Conformément aux dispositions de l’article 1125 du Code de procédure civile les dépens sont partagés par moitié entre les parties.
PAR CES MOTIFS
Le Juge aux affaires familiales, statuant publiquement, par jugement mis à disposition au greffe, contradictoire et en premier ressort,
Vu l’assignation en divorce, enregistrée au greffe le 28 mai 2024 ;
Vu l’ordonnance d’orientation et de mesures provisoires en date du 21 octobre 2024 ;
Vu la déclaration d’acceptation du principe de la rupture du mariage sans considération des faits à l’origine de celle-ci des époux en date du 24 mars 2025 ;
CONSTATE que Madame [V] [Y] épouse [E] a satisfait aux dispositions des articles 252 du Code civil et 1115 du Code de procédure civile ;
Vu les articles 233 et 234 du Code civil, ainsi que 1123-1 et 1124 du Code de procédure civile ;
CONSTATE que les époux ont accepté le principe de la rupture du mariage sans considération des faits à l’origine de celle-ci selon acte sous signature privée contresigné par leurs avocats respectifs ;
PRONONCE LE DIVORCE de
Monsieur [J] [I] [E], né le 2 février 1970 à Phalsbourg (Moselle)
Et
Madame [V] [Y] épouse [E], née le 27 janvier 1973 à Lomé (Togo)

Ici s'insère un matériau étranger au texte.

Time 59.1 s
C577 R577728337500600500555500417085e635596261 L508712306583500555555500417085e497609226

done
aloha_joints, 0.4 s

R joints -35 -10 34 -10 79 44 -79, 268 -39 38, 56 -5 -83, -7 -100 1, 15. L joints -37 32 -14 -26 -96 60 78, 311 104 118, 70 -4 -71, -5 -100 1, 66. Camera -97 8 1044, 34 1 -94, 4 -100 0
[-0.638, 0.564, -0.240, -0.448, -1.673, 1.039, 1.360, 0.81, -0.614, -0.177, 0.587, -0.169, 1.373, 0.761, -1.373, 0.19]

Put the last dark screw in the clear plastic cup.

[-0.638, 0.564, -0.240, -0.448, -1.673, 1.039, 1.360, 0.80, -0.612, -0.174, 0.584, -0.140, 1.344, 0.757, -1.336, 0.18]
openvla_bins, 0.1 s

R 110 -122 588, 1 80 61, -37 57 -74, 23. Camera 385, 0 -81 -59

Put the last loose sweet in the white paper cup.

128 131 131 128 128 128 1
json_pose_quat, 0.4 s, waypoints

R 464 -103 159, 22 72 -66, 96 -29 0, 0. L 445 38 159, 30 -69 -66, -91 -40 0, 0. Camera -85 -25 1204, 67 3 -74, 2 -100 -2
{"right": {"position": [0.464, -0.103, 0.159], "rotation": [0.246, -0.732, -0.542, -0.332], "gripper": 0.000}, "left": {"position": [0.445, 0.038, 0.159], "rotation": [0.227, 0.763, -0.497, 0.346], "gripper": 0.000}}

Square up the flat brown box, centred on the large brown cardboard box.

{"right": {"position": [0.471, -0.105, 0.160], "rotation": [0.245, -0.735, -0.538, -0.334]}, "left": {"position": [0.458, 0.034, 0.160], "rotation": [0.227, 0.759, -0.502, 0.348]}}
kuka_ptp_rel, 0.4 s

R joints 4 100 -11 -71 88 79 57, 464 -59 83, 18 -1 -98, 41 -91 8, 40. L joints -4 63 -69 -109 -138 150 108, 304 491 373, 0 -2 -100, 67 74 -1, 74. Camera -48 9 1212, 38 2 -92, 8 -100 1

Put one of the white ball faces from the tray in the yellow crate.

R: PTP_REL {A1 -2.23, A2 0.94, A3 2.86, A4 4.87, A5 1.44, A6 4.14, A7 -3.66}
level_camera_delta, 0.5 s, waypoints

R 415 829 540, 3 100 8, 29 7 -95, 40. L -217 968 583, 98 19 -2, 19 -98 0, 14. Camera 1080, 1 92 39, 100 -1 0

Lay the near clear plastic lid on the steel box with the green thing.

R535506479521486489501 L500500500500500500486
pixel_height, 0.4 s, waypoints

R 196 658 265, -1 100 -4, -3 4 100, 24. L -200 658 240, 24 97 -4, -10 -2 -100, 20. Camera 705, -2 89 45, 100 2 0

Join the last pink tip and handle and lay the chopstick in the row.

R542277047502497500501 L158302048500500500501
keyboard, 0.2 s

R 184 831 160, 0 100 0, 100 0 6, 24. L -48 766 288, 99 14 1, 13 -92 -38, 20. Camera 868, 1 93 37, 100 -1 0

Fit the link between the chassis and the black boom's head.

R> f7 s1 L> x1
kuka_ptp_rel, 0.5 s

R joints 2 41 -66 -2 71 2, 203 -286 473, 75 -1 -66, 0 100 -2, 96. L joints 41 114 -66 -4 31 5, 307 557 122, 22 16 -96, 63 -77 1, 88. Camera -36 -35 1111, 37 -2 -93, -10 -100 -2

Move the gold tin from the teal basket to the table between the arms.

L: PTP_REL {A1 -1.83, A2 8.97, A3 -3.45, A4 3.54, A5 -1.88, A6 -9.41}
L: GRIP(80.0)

pour acceptation du principe de la rupture du mariage sans considération des faits à l’origine de celle-ci ;
DECLARE en conséquence dissous le mariage contracté par les parties le 24 décembre 2013 à Lomé (TOGO) ;
ORDONNE que mention du dispositif du présent jugement soit portée en marge de l’acte de mariage et des actes de naissance des parties ;
ORDONNE la transcription du dispositif du présent jugement sur les registres de l’état civil déposés au Service central de l’état civil du ministère des Affaires Étrangères établi à NANTES, l’épouse étant née à l’étranger et le mariage célébré à l’étranger, et la mention en marge des actes de naissance de chacun des époux ;
DIT que les effets du divorce, dans les rapports entre les époux, en ce qui concerne leurs biens, remonteront au 8 février 2024, date de fin de leur cohabitation et collaboration ;
INVITE les parties à procéder à la liquidation et au partage des intérêts patrimoniaux des époux conformément au Droit local en vigueur, à défaut d’accord ;
RAPPELLE que le divorce emporte révocation de plein droit des avantages matrimoniaux qui ne prennent effet qu’à la dissolution du régime matrimonial ou au décès de l’un des époux et des dispositions à cause de mort, accordées par un époux envers son conjoint par contrat de mariage ou pendant l’union ;
RAPPELLE que, conformément à l’article 264 du Code civil, à la suite du divorce, chacun des époux perd l’usage du nom de son conjoint ;
FIXE à 25 000 euros le montant de la prestation compensatoire que Monsieur [J] [I] [E] versera à Madame [V] [Y] épouse [E] sous forme de capital et, en tant que de besoin LE CONDAMNE à lui verser cette somme ;
Sur les autres dispositions du jugement
DEBOUTE les parties de toute autre demande ;
CONDAMNE chaque partie à la moitié des dépens ;
DIT n’y avoir lieu à exécution provisoire de la présente décision.
Ainsi jugé, mis à disposition au greffe le 7 mai 2026 et signé par Nathalie ESSELIN-LELOUP, Juge aux affaires familiales, et par Morgane BONNET, Greffière.